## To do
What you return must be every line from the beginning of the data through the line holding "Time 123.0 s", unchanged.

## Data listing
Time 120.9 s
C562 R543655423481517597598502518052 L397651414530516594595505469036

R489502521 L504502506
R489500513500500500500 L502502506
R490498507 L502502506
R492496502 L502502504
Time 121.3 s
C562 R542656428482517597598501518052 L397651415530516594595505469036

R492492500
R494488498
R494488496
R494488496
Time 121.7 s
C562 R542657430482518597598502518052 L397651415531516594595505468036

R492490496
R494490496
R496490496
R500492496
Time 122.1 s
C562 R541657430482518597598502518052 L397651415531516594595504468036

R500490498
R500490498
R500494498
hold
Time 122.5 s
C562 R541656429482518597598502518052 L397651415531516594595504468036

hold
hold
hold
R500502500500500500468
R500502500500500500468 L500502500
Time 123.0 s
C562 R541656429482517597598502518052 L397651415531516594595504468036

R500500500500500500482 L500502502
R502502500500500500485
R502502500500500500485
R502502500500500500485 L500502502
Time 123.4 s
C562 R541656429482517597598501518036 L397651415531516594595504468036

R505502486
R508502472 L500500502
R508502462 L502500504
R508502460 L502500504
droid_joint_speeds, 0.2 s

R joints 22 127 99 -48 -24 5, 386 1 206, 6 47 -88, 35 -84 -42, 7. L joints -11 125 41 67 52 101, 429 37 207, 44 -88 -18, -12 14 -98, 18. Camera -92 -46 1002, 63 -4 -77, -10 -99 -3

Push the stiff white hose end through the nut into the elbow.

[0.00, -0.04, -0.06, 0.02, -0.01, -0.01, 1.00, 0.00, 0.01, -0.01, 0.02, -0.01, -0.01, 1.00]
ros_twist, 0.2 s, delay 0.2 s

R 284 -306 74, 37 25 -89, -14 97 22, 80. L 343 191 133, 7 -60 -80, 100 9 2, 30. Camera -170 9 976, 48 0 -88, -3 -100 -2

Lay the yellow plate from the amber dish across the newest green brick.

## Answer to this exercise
Time 120.9 s
C562 R543655423481517597598502518052 L397651414530516594595505469036

R489502521 L504502506
R489500513500500500500 L502502506
R490498507 L502502506
R492496502 L502502504
Time 121.3 s
C562 R542656428482517597598501518052 L397651415530516594595505469036

R492492500
R494488498
R494488496
R494488496
Time 121.7 s
C562 R542657430482518597598502518052 L397651415531516594595505468036

R492490496
R494490496
R496490496
R500492496
Time 122.1 s
C562 R541657430482518597598502518052 L397651415531516594595504468036

R500490498
R500490498
R500494498
hold
Time 122.5 s
C562 R541656429482518597598502518052 L397651415531516594595504468036

hold
hold
hold
R500502500500500500468
R500502500500500500468 L500502500
Time 123.0 s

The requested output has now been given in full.